Since I took that "extra" day the plan was to be productive and make use of it, but it wasn't happening.  I couldn't seem to force my body into action.  No wonder they say the early bird gets the worm because when I wake up at 10:30 the day feels half over and I've given up on accomplishing anything before I even start.  I ate a late breakfast and then watched Dance Mom's while my "food settled" enough for exercise and the next thing I knew it was 3:30pm and I'd done nothing but download vacation pictures and spend way too long trying to figure out how to get pictures off my phone.  The whole day-wasted!!  I couldn't have that so I jumped up, started laundry and got in a Bikini Body Guide work out.  I'm sure I should be embarrassed to admit this, but I'm more proud that I finally took care of it.  I've been riding around with bags of clothes in my trunk for almost a year.  It's the hoarder in me.  Determined to finally unload them once and for all I jumped in the car and made it to the Goodwill donation center by 5:00pm (and rescued a skirt from one of the bags) just as it was closing up shop.  I feel so much lighter just knowing those clothes are gone and that I can finally use my trunk again.  Then I made it to the car wash at 5:20pm just in time to be the last car washed for the day.  I even got gas.  Mind, you I planned to do all of those things before I left, but what with stress packing and running around buying things I realized I didn't have it never happened.  It all worked out because I salvaged what was left of the day and accomplished everything I planned in the space of two hours. 

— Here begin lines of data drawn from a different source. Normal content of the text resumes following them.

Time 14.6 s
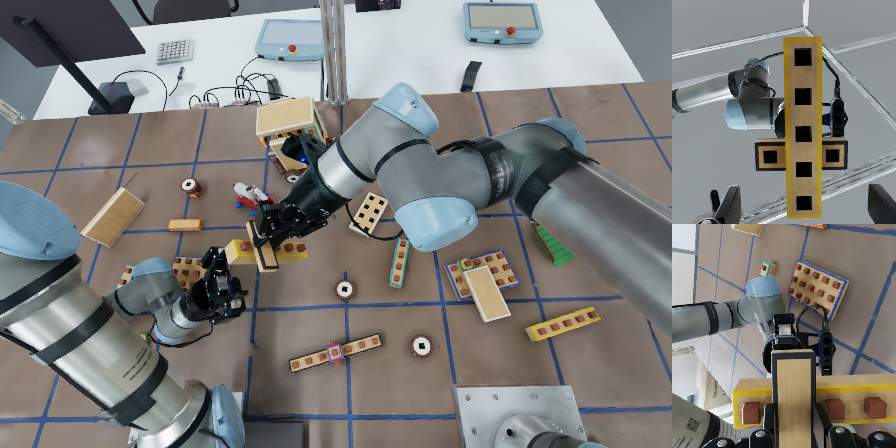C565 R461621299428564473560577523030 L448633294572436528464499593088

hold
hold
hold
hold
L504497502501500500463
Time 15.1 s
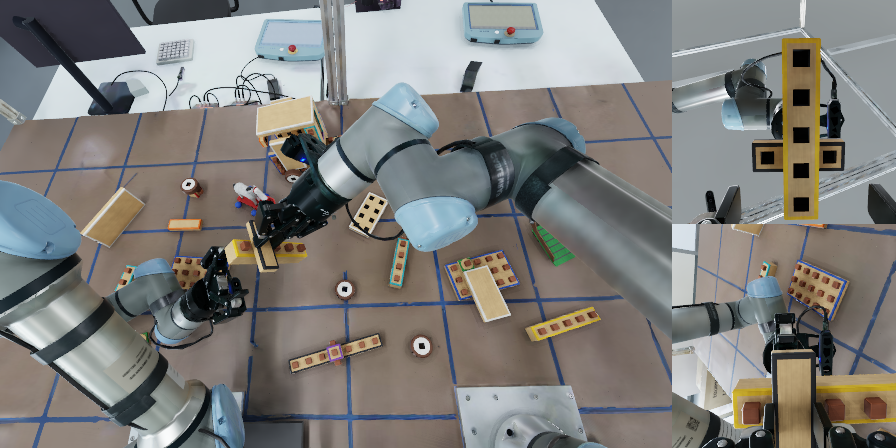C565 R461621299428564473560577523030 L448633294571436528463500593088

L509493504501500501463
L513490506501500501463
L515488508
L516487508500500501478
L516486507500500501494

So yeah, I'm back and I was feeling really energetic and rested until I woke up for work this morning. I leave tomorrow for a two night work trip that I need to pack for, but that should be a piece of cake after packing for seven nights in Hawaii.  It's not like I'll be doing anything fun. 

My body is back, but my brain is still riding a bike on Kapaa Beach.  I just need a few more days to find my groove.  If you've been reading my blog for any length of time you know that extensive vacation recaps will follow just as soon as I can get it together enough to write them.